Today marks the 50th anniversary of the first electronic message sent over ARPANET, the U.S. Defense Department computer network that served as the precursor to the Internet. To mark the occasion, the founder and inventor of the World Wide Web, Tim Berners-Lee, has renewed his call for a new Contract for the Web, a guiding set of principles intended to “protect the web as a force for good.”
In a statement released by the Web Foundation, Berners-Lee notes that the web’s birthday “is not altogether a happy one,” adding that its power for good is being subverted by “scammers, people spreading hatred or vested interests threatening democracy.” The anniversary, he said, “must mark the moment we take on the fight for the web we want.”
The Contract for the Web sets out principles for governments, companies and citizens to “protect the open web as a public good and a basic right for everyone.” Governments and companies pledge to maintain connectivity and respect citizens’ privacy and personal data on the Internet, while citizens commit to being creators and collaborators and building strong communities where people “feel safe and welcome online.”
A first draft of the principles was published in July this year; the full version is set to publish in a month’s time, according to Berners-Lee’s announcement.
Decentralizing data
Berners-Lee isn’t limiting himself to proclamations; since 2015, he’s been working on an open-source decentralized web platform called Solid, which has the lofty mission “to reshape the web as we know it.” The Solid model sees users storing their personal data in a “personal online data store” (POD) on a Solid server, providing permissioned access to companies and services, with the aim of “[restoring] rightful ownership of data back to every web user.”
Together with cybersecurity entrepreneur John Bruce, Berners-Lee has founded Inrupt, a start-up to foster development on the Solid platform, initially by hosting PODs. Ultimately, the aim is to circumvent the data silos held by the likes of Google and Facebook in favor of PODs, with apps afforded different levels of permissioned access to personal data. This, Inrupt claims, would enable apps to “talk to each other” using “universal data.”
LO and behold
That first message sent by researchers over ARPANET turned out to be unintentionally portentous; halfway through an attempt to transmit the command “LOGIN” from a workstation in UCLA’s Boelter Hall to a terminal in Stanford Research Institute, the system crashed, with only the first two letters—”LO”—being sent.
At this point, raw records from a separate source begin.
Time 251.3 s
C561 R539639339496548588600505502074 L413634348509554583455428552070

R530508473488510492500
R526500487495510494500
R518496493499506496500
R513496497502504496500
“It was inadvertent, but it turned out to be prophetic and powerful that the first message we delivered was ‘LO,’ as in ‘lo and behold,’” said UCLA computer science professor Leonard Kleinrock, whose team (eventually) managed to send the message.
Tim Berners-Lee’s plan to create a new Contract for the Web—and a new decentralized infrastructure for it—is certainly bold. But with powerful entrenched interests opposing it, it may yet be similarly cut short.